This is one of the best rice dishes I think I’ve ever had. The flavours from the coconut, chilli and curry leaves in this recipe are wonderful, and it works really well served with a fish curry.






Skill level

Average: 3.3 (35 votes)


  • 50 g freshly grated coconut or shredded coconut
  • 1 red onion, finely chopped
  • 1 long green chilli, thinly sliced on an angle
  • 10 curry leaves
  • ¼ tsp black mustard seeds
  • 500 g steamed Basmati rice
  • 1 handful coriander
  • 1½ tbsp olive oil

Cook's notes

Oven temperatures are for conventional; if using fan-forced (convection), reduce the temperature by 20˚C. | We use Australian tablespoons and cups: 1 teaspoon equals 5 ml; 1 tablespoon equals 20 ml; 1 cup equals 250 ml. | All herbs are fresh (unless specified) and cups are lightly packed. | All vegetables are medium size and peeled, unless specified. | All eggs are 55-60 g, unless specified.
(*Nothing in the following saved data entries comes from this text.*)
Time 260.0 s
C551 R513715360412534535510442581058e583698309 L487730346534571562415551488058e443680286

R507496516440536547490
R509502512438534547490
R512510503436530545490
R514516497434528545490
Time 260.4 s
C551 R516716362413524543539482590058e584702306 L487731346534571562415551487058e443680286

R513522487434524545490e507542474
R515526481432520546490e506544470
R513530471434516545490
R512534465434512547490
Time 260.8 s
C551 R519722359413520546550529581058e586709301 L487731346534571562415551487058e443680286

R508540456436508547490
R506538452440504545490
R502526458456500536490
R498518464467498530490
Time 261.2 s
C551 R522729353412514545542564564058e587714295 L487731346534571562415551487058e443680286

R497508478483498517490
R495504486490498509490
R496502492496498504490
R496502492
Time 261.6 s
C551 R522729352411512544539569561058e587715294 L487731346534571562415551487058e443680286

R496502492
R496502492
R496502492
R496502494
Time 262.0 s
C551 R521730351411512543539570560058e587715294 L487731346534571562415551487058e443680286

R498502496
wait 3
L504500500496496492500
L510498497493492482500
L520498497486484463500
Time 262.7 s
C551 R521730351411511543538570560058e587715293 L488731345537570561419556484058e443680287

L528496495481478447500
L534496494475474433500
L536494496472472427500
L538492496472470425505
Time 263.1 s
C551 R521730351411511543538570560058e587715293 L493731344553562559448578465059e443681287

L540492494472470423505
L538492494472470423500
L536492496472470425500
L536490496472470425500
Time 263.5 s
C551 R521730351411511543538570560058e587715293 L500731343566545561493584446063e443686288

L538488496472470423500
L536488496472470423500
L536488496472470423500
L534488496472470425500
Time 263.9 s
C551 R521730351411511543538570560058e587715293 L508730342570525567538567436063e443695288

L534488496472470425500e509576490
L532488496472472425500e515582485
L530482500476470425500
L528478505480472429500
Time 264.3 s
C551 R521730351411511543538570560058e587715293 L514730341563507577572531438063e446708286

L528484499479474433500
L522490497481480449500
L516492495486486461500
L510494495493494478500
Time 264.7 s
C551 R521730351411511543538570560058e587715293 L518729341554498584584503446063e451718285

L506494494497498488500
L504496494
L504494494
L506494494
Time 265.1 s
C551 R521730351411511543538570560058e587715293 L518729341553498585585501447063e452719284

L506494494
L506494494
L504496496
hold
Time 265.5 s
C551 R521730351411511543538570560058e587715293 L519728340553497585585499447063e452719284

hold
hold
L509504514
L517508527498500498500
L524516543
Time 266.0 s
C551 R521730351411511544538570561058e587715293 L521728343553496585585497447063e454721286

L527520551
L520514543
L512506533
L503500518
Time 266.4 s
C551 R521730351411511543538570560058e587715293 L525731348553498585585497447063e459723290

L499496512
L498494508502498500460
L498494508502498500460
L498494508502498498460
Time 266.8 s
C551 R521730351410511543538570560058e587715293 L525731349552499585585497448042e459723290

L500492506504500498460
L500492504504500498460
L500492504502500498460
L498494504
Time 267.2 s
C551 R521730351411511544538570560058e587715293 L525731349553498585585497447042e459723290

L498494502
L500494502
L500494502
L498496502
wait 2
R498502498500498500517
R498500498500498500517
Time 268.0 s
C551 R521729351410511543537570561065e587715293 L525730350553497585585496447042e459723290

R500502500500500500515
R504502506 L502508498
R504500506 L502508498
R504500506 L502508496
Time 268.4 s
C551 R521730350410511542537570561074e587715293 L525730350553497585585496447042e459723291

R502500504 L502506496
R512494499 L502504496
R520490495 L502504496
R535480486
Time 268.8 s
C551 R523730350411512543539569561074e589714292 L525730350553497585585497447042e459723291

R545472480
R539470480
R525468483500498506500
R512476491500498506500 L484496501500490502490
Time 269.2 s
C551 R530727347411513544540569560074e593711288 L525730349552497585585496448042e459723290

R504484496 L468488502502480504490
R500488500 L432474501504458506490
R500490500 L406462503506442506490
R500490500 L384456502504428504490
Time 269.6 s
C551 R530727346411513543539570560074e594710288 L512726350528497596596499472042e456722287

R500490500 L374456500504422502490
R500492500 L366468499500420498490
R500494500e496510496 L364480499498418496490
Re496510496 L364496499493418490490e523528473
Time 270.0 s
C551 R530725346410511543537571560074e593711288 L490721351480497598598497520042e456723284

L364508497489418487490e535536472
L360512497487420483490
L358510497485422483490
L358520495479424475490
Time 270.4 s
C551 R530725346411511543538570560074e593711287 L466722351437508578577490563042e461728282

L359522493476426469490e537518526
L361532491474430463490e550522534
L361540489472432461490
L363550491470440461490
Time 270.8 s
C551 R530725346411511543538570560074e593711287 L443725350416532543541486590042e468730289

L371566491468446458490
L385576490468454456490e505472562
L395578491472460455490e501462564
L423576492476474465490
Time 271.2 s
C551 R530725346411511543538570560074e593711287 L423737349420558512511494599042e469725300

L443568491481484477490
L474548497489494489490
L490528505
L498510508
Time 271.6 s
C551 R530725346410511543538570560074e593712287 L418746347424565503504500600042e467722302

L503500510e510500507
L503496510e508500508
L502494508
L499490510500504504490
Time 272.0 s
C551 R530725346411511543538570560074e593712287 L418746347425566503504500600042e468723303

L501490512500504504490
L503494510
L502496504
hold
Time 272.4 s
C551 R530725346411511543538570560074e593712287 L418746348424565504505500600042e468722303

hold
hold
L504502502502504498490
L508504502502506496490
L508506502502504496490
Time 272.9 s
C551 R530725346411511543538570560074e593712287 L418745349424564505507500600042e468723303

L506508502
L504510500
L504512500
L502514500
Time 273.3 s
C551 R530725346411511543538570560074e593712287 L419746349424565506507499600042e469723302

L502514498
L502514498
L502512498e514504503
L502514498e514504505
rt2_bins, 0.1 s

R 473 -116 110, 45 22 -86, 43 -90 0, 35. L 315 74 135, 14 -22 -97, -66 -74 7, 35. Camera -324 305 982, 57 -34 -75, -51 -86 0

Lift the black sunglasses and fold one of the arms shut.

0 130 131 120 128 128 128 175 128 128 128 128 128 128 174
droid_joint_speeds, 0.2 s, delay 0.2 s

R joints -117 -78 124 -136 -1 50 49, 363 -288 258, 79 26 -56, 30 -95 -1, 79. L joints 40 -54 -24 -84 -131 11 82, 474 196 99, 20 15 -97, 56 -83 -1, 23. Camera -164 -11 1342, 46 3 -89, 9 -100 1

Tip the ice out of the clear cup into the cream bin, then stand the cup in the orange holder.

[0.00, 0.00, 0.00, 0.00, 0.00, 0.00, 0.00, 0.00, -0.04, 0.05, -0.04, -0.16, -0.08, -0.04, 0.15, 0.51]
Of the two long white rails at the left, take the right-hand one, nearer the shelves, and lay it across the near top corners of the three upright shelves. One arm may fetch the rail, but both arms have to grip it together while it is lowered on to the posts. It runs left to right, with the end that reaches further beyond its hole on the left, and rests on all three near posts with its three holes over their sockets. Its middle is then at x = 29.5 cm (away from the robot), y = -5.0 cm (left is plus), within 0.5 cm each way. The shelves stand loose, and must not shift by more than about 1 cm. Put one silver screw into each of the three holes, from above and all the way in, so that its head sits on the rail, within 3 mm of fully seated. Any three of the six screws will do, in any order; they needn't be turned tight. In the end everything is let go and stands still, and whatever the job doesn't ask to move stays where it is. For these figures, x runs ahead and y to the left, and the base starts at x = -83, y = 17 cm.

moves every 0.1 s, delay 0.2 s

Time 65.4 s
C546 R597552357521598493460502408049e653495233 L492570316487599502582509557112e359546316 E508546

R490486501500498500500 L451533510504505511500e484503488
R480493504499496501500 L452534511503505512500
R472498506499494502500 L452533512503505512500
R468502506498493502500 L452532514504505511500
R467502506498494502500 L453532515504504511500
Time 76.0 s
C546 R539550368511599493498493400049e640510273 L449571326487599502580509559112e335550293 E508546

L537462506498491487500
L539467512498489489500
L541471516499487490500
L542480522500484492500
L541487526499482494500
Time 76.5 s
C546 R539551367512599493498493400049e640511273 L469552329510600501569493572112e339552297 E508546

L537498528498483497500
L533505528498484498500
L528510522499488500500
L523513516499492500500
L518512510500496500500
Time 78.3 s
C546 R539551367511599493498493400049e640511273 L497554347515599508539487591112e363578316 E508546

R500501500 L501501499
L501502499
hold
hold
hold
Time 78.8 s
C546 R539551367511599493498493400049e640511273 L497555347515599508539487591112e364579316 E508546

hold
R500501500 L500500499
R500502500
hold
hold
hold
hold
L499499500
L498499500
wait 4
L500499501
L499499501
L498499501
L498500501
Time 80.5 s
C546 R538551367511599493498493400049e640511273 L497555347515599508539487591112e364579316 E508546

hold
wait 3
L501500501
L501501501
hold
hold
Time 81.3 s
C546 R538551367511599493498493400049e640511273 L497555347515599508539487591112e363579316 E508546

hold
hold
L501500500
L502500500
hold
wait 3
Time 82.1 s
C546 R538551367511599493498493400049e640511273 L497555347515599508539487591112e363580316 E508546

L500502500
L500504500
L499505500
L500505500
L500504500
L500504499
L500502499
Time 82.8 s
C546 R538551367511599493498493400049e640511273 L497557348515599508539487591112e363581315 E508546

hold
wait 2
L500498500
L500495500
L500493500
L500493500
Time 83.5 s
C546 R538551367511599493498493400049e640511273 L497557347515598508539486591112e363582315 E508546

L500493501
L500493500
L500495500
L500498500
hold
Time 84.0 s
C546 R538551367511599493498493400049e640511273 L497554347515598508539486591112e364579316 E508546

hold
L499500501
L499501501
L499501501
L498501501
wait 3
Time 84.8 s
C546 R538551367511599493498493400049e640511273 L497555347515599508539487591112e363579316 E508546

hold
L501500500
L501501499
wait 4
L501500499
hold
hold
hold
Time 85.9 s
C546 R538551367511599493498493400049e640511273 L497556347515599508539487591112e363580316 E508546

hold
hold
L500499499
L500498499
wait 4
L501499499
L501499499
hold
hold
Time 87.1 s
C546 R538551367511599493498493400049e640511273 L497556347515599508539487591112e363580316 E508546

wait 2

Using a non-stick pan, dry-fry the coconut until golden brown. Mix in the red onion and add the chilli, curry leaves and mustard seeds, and cook for about 2 minutes.

Microwave the rice for 1 minute and add to the mix incorporating all the ingredients, finish with the coriander and the olive oil, season with some fresh sea salt and serve.